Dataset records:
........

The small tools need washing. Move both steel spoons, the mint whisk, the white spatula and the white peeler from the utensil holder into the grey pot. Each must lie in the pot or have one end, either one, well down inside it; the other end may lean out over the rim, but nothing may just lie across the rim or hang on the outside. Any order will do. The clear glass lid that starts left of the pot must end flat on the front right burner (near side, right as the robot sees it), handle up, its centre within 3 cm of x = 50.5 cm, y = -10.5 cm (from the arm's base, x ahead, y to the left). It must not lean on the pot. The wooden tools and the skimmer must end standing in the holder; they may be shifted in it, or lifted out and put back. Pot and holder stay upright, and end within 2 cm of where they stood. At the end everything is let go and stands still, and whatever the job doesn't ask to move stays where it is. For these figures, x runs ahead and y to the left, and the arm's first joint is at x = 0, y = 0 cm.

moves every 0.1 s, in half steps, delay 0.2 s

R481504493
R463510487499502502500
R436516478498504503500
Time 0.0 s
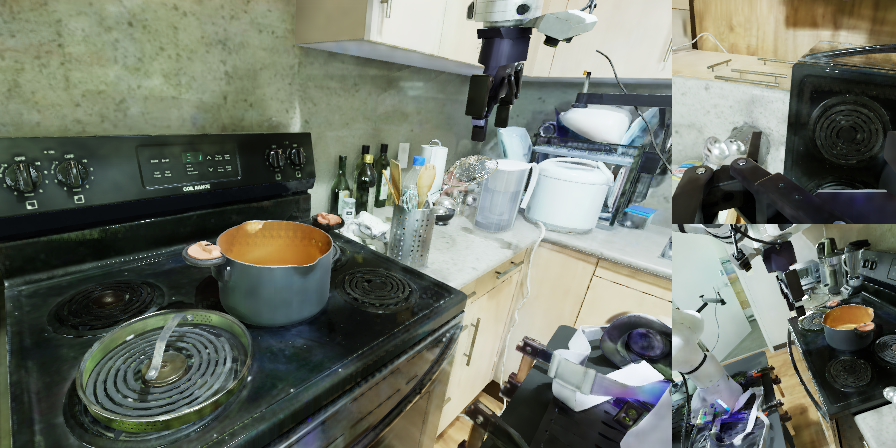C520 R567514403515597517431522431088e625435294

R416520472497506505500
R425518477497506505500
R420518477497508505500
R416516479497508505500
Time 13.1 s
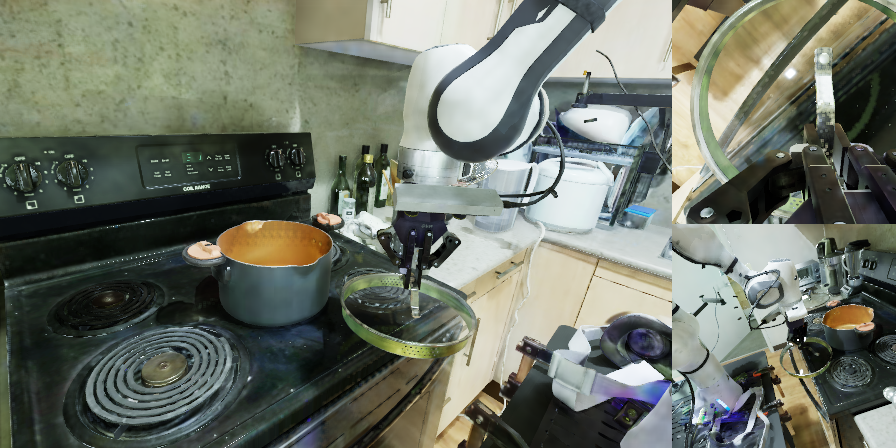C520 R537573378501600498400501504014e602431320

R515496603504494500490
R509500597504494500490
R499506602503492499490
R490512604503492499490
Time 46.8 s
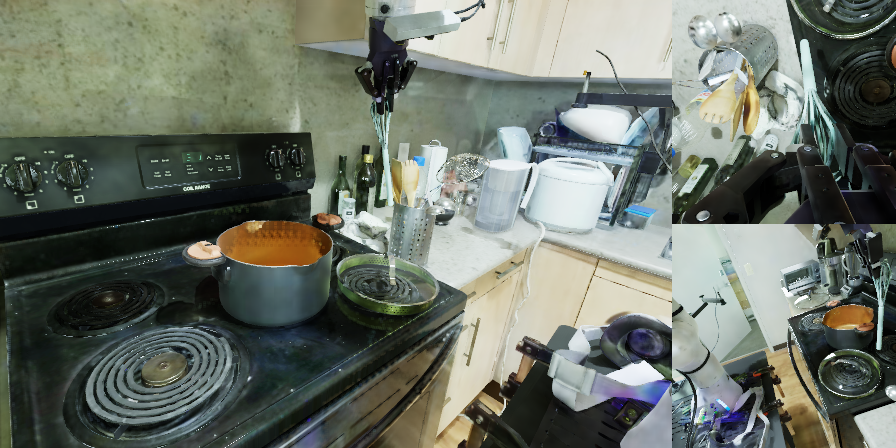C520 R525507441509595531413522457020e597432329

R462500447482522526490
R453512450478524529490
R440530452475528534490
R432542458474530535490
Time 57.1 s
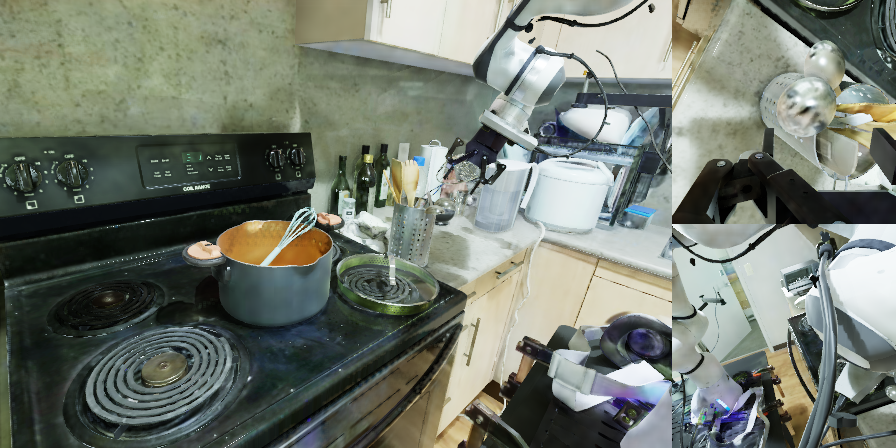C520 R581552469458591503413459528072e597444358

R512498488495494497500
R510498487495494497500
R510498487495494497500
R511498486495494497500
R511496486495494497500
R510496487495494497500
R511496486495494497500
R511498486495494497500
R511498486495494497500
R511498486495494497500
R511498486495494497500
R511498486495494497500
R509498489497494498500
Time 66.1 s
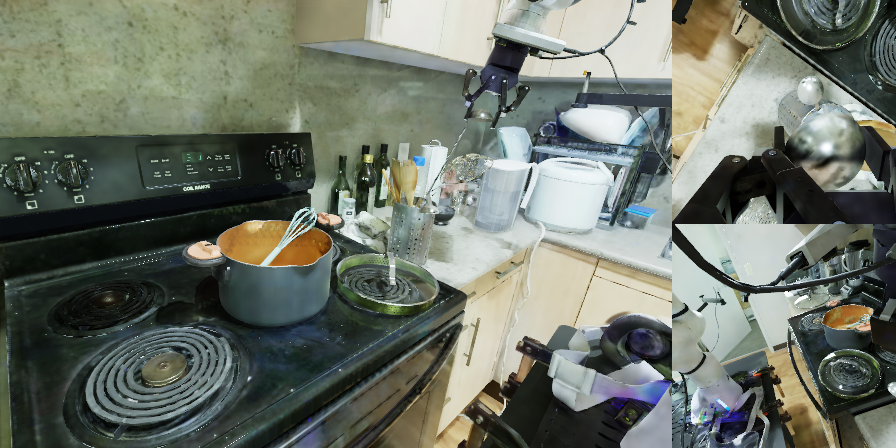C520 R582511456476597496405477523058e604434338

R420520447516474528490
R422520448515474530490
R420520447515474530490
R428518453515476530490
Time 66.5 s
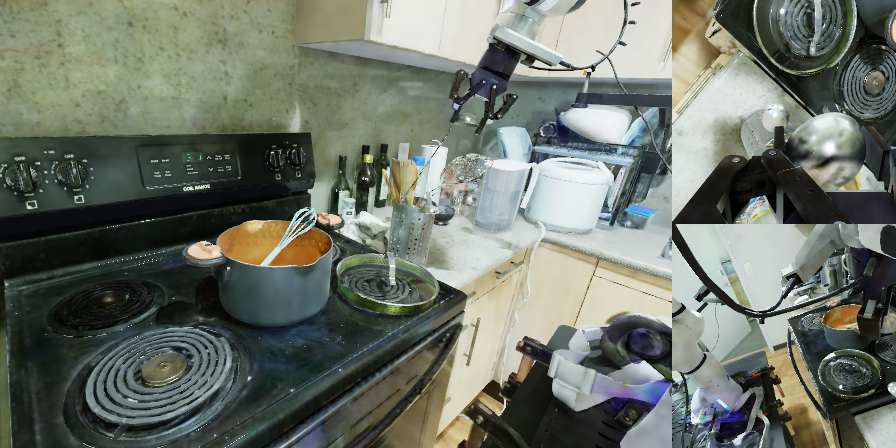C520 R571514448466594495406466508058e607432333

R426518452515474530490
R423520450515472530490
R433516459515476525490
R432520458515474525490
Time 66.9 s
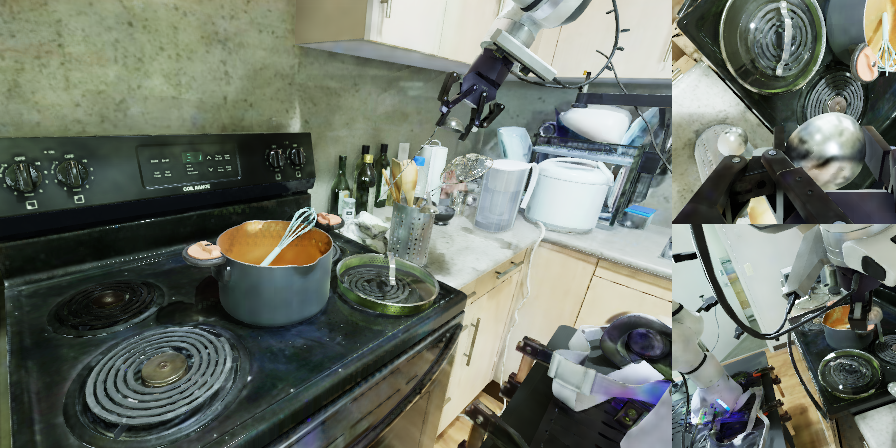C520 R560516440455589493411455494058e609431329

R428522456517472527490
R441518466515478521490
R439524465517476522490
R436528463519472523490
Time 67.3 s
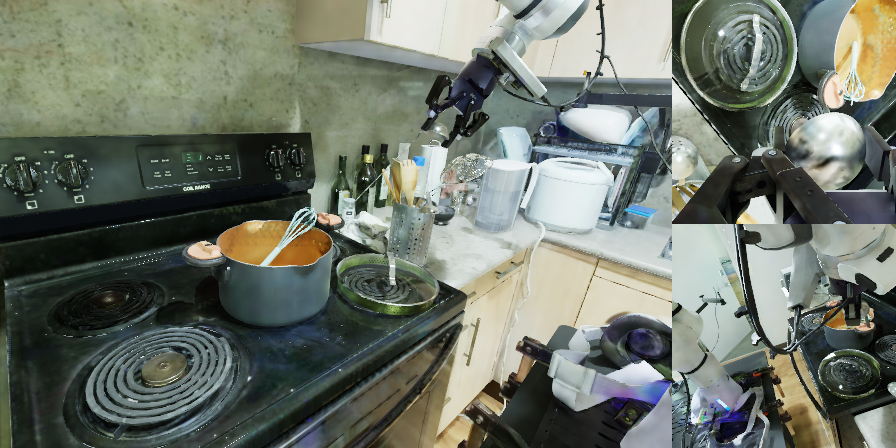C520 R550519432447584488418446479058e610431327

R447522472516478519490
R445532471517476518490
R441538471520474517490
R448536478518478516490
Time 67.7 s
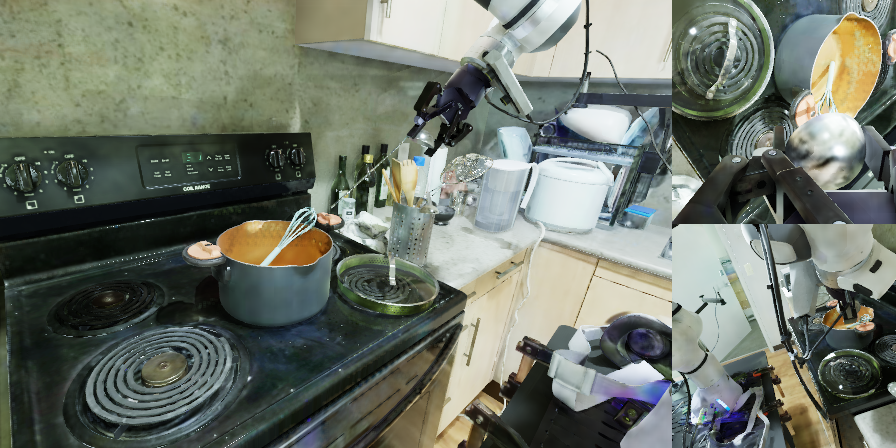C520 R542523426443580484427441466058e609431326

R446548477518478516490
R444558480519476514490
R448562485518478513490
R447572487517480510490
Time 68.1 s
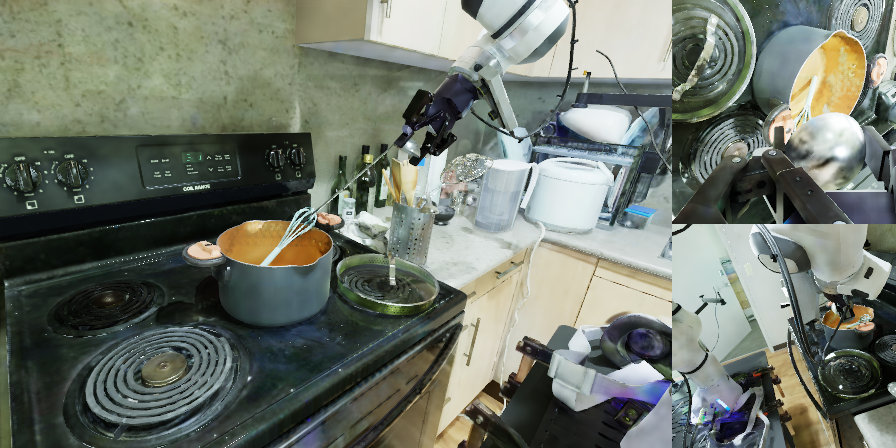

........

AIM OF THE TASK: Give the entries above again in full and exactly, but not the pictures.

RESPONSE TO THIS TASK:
The small tools need washing. Move both steel spoons, the mint whisk, the white spatula and the white peeler from the utensil holder into the grey pot. Each must lie in the pot or have one end, either one, well down inside it; the other end may lean out over the rim, but nothing may just lie across the rim or hang on the outside. Any order will do. The clear glass lid that starts left of the pot must end flat on the front right burner (near side, right as the robot sees it), handle up, its centre within 3 cm of x = 50.5 cm, y = -10.5 cm (from the arm's base, x ahead, y to the left). It must not lean on the pot. The wooden tools and the skimmer must end standing in the holder; they may be shifted in it, or lifted out and put back. Pot and holder stay upright, and end within 2 cm of where they stood. At the end everything is let go and stands still, and whatever the job doesn't ask to move stays where it is. For these figures, x runs ahead and y to the left, and the arm's first joint is at x = 0, y = 0 cm.

moves every 0.1 s, in half steps, delay 0.2 s

R481504493
R463510487499502502500
R436516478498504503500
Time 0.0 s
C520 R567514403515597517431522431088e625435294

R416520472497506505500
R425518477497506505500
R420518477497508505500
R416516479497508505500
Time 13.1 s
C520 R537573378501600498400501504014e602431320

R515496603504494500490
R509500597504494500490
R499506602503492499490
R490512604503492499490
Time 46.8 s
C520 R525507441509595531413522457020e597432329

R462500447482522526490
R453512450478524529490
R440530452475528534490
R432542458474530535490
Time 57.1 s
C520 R581552469458591503413459528072e597444358

R512498488495494497500
R510498487495494497500
R510498487495494497500
R511498486495494497500
R511496486495494497500
R510496487495494497500
R511496486495494497500
R511498486495494497500
R511498486495494497500
R511498486495494497500
R511498486495494497500
R511498486495494497500
R509498489497494498500
Time 66.1 s
C520 R582511456476597496405477523058e604434338

R420520447516474528490
R422520448515474530490
R420520447515474530490
R428518453515476530490
Time 66.5 s
C520 R571514448466594495406466508058e607432333

R426518452515474530490
R423520450515472530490
R433516459515476525490
R432520458515474525490
Time 66.9 s
C520 R560516440455589493411455494058e609431329

R428522456517472527490
R441518466515478521490
R439524465517476522490
R436528463519472523490
Time 67.3 s
C520 R550519432447584488418446479058e610431327

R447522472516478519490
R445532471517476518490
R441538471520474517490
R448536478518478516490
Time 67.7 s
C520 R542523426443580484427441466058e609431326

R446548477518478516490
R444558480519476514490
R448562485518478513490
R447572487517480510490
Time 68.1 s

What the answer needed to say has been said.